He does not succeed. Horus catches Seth’s semen in his hands and brings it to his mother Isis, who cuts off his contaminated hands — they are buried in the marsh — and makes new ones, then takes semen from Horus and applies it to Seth’s favorite food, which is lettuce. Seth eats the lettuce. He believes he has achieved a decisive legal advantage: in Egyptian legal thinking, the one who receives another’s semen is subordinate, and he expects that the semen found in Horus’s body will demonstrate Horus’s subordination.

The tribunal summons both parties. Seth announces his claim. Thoth calls the semen of both gods to testify about their location.

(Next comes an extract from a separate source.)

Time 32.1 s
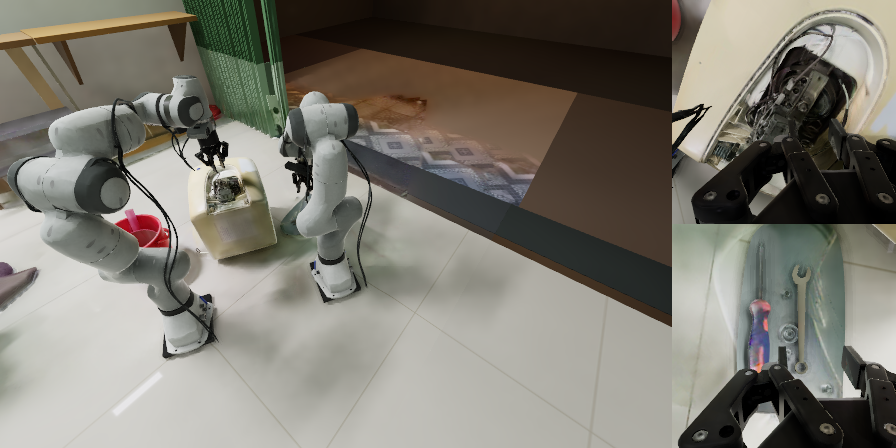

Seth’s semen answers from the marsh. Horus’s semen answers from within Seth.

Seth has, in his own legal strategy, demonstrated his subordination.

The tribunal bursts into laughter. This is specifically recorded: the gods laugh. The text says Seth’s face turns green. The case does not end, but Seth’s position has been significantly altered.


The boat race is the next contest. The rules: build a boat of stone, race across the water, the winner takes the verdict. Seth builds a mountain of stone and cuts it into a boat shape. The stone sinks immediately. Horus has built a wooden boat covered in plaster and painted to look like stone. He wins the race. Seth transforms his wooden boat into a hippopotamus and attacks Horus. The other gods prevent the attack. The boat race resolves nothing.

Eighty years. The texts specify this number. Eighty years of divine litigation, of failed contests, of increasingly baroque procedural moves, of a tribunal that cannot reach consensus.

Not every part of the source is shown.